Tuning capillary flow in porous media with hierarchical structures

TL;DR

This paper investigates how hierarchical pore structures can be engineered to suppress capillary fingering during fluid displacement in porous media, improving efficiency in applications like oil recovery and CO2 storage.

Contribution

It introduces a pore geometry adjustment method to control displacement patterns, demonstrating the transition from fingering to compact flow through simulations and analysis.

Findings

Higher porosity in second-order structures promotes compact displacement.

Hierarchical structures can suppress fingering across various wettability conditions.

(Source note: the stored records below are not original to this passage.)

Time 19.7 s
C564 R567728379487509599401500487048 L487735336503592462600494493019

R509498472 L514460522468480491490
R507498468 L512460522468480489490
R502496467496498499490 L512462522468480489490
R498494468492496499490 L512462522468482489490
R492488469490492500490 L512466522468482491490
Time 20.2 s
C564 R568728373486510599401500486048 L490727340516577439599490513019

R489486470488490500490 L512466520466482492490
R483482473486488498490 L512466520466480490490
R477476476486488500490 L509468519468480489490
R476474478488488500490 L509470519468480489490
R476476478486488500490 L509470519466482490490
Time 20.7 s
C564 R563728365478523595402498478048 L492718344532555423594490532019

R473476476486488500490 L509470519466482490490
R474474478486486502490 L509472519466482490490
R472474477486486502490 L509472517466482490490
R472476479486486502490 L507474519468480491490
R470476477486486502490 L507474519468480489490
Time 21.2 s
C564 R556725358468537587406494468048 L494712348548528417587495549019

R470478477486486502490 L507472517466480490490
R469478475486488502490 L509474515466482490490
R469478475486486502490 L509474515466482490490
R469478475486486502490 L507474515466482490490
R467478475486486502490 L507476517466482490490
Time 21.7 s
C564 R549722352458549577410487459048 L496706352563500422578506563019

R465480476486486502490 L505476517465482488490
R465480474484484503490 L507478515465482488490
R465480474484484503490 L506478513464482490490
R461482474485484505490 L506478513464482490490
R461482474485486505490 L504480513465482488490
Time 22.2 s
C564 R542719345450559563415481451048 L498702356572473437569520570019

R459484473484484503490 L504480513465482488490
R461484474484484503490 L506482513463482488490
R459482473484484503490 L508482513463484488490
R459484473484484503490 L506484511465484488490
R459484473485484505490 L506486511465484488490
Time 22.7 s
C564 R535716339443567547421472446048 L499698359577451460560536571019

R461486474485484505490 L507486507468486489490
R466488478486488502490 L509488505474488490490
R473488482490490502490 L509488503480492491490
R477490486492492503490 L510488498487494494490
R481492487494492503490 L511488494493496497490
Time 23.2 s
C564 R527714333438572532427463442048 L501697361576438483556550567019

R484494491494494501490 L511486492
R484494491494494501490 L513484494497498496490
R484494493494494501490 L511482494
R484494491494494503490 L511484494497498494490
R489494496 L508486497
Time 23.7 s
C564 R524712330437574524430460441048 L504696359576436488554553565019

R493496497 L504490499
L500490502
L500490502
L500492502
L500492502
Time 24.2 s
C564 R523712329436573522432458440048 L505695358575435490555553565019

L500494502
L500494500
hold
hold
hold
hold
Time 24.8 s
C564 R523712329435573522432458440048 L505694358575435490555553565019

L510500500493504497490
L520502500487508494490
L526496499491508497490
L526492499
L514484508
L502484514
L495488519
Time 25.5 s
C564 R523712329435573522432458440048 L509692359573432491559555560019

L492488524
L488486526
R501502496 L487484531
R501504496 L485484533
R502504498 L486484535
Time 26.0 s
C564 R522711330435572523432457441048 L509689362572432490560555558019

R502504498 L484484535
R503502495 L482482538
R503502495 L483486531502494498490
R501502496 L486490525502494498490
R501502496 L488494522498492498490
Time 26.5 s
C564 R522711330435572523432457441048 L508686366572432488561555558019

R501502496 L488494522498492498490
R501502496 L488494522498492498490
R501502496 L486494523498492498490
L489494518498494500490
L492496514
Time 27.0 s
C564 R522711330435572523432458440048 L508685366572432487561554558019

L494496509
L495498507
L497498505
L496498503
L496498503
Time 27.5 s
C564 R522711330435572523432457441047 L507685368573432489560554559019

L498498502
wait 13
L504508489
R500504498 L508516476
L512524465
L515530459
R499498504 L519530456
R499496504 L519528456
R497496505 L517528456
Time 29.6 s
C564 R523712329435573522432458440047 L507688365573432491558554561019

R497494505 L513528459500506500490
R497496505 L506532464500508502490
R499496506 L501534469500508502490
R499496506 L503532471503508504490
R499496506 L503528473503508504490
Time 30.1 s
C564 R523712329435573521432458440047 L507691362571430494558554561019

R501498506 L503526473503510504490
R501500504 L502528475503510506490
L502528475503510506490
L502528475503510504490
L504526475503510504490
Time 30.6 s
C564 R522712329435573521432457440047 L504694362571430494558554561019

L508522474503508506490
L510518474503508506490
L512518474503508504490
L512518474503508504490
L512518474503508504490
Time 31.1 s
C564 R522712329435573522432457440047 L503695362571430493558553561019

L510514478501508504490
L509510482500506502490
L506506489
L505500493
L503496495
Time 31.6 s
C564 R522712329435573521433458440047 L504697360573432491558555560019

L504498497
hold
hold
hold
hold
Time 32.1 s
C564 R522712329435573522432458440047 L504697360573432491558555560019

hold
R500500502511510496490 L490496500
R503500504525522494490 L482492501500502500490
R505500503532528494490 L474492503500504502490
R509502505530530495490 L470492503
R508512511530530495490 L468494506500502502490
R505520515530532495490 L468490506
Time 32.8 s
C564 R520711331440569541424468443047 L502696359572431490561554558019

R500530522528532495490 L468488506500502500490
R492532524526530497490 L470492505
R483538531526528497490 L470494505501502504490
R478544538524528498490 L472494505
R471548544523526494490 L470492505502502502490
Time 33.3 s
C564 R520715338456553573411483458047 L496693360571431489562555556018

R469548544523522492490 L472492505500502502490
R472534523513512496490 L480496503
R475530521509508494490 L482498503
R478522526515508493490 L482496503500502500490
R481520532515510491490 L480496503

Insights enable better design of microfluidic devices and porous media for enhanced fluid displacement.

Abstract

Immiscible fluid-fluid displacement in porous media is of great importance in many engineering applications, such as enhanced oil recovery, agricultural irrigation, and geologic CO2 storage. Fingering phenomena, induced by the interface instability, are commonly encountered during displacement processes and somehow detrimental since such hydrodynamic instabilities can significantly reduce displacement efficiency. In this study, we report a possible adjustment in pore geometry which aims to suppress the capillary fingering in porous media with hierarchical structures. Through pore-scale simulations and theoretical analysis, we demonstrate and quantify combined effects of wettability and hierarchical geometry on displacement patterns, showing a transition from fingering to compact mode. Our results suggest that with a higher porosity of the 2nd-order porous structure, the displacement can keep compact across a wider range of wettability conditions. Combined with our previous work on viscous fingering in such media, we can provide a complete insight into the fluid-fluid displacement control in hierarchical porous media, across a wide range of flow conditions from capillary- to viscous-dominated modes. The conclusions of this work can benefit the design of microfluidic devices, as well as tailoring porous media for better fluid displacement efficiency at the field scale.